It doesn't matter how accurate the models are, it's not a "data set" (in the scientific sense), it's more of a conclusion set. Maybe the conclusions are spot on. Maybe not. I have no idea.

Right. At my most generous, this is a dataset about LLM behavior when asked to infer nutritional value. It is in no way a nutrition dataset. It is perhaps useful as half of a benchmark for accuracy, compared to actual ground truth. Unlike a scientist, you're not motivated or resourced enough to create the ground truth dataset. So you took a shortcut and hid it from the landing page.

This workflow, this motivation, this business model, this marketing is an affront to truth itself.

I think there is a real conversation to be had about “data” in a post LMM world, but I actually don’t care about debating definitions here, I care about whether the product works within a reasonable margin of error.

I envisioned many lines of inquiry from HN but the idea that a compressed TSV of nutritional data is not a "dataset" (definition: a collection of related sets of information that is composed of separate elements but can be manipulated as a unit by a computer) was unexpected.

Your response is such a perfect example of why the "data science" movement is a cancer on actual science. So many graduate from programs and boot camps (or just read blog posts) that teach them all the technical mechanics of working with data, but nothing about actual science.

You sound like you're having a bad day. Go take a walk, its just someones side project on HN. They arent trying to destroy science for you, they were simply sharing something they enjoyed building. You dont have to use it or like it, but it has nothing to do with "science". Its not that deep bro.

The problem is that it’s _not_ simply data. Definition: is information collected from the world.

This is data from the world that has altered and augmented with stuff from a model. The informational content has been altered by stuff not from the world. Therefore it’s no longer data, according to the above definition.

That isn’t to say that it can’t be useful, or anything like that. But it’s _not_ information collected from the world. And that’s why people who care about science and a strict definition of data would be offended by calling this a dataset.

FWIW, I like that you include water content, libraries like google's health connect seem to have completely separate data structures for nutrition and hydration.

Thank you :)

Ignore them. Congratz on finishing your project!

> a compressed TSV of nutritional data

What is the source of that nutritional data?

There are many HN users who are opposed to LLM.

Some of them are fundamentalists, and no amount of reason will reach them (read the comments on the Ghibli-style images to get a sample), others are opposed for very self-interested reasons: "It is difficult to get a man to understand something when his income depends on his not understanding it"

Yesterday, I vibe coded a DNS server in python from scratch in half a day (!) and it works extremely well after spending a few minutes on manually improving a specific edge case for reverse DNS using AAAA records: dig -x requests use the exploded form in the ip6.arpa, while I think it's better for the AAAA entries to keep using the compressed form, and I wanted to generate the reverse algorithmically from AAAA and A records.
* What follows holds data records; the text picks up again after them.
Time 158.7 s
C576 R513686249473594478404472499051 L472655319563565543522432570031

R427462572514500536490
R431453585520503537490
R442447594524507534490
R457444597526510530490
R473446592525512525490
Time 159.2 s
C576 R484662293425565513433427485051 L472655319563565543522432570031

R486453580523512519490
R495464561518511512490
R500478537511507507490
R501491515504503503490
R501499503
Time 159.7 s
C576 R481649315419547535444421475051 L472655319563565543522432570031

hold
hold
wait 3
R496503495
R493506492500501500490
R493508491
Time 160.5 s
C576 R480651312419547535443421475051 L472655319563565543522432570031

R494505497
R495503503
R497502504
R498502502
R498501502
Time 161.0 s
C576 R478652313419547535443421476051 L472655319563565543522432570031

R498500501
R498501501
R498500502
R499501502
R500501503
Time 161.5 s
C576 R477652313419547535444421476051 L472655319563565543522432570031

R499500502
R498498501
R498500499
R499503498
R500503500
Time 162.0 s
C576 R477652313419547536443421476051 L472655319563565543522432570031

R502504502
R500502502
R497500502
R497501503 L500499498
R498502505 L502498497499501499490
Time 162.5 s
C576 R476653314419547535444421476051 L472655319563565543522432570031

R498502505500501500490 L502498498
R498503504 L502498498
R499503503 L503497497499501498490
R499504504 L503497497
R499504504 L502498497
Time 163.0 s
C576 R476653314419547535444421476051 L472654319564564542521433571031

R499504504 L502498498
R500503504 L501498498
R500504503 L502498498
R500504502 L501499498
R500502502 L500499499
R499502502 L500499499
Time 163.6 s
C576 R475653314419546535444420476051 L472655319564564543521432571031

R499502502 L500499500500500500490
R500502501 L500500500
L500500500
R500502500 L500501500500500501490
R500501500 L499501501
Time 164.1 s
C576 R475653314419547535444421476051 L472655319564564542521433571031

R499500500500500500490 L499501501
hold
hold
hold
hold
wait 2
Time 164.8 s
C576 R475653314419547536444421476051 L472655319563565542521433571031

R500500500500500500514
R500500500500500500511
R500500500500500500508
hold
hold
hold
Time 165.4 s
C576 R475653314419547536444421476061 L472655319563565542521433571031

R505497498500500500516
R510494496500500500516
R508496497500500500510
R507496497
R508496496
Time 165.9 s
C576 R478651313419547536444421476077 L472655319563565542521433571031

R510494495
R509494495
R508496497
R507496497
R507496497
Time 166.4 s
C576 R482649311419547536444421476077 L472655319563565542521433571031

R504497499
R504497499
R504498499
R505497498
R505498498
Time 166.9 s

Just ignore them, as your approach is sound: I have experience creating, curating and improving datasets with LLMs.

Like vibe coding, it works very well if you know what you are doing: here, you just have to use statistics to leverage the non deterministic aspects of AI in your favor.

Good luck with your app!

> Like vibe coding, it works very well if you know what you are doing (emphasis mine)

This is true of so very many things involving computers (and tools in general, really) and LLMs are no exception. Just like any tool, "knowing what you are doing" is the really important part, but so many folks are convinced that these "AI" things can do the thinking part for them, and it's just not the case (yet). You gotta know what you're doing and how to properly use the tool to avoid a lotta the "foot-guns" and get the most benefit outta these things.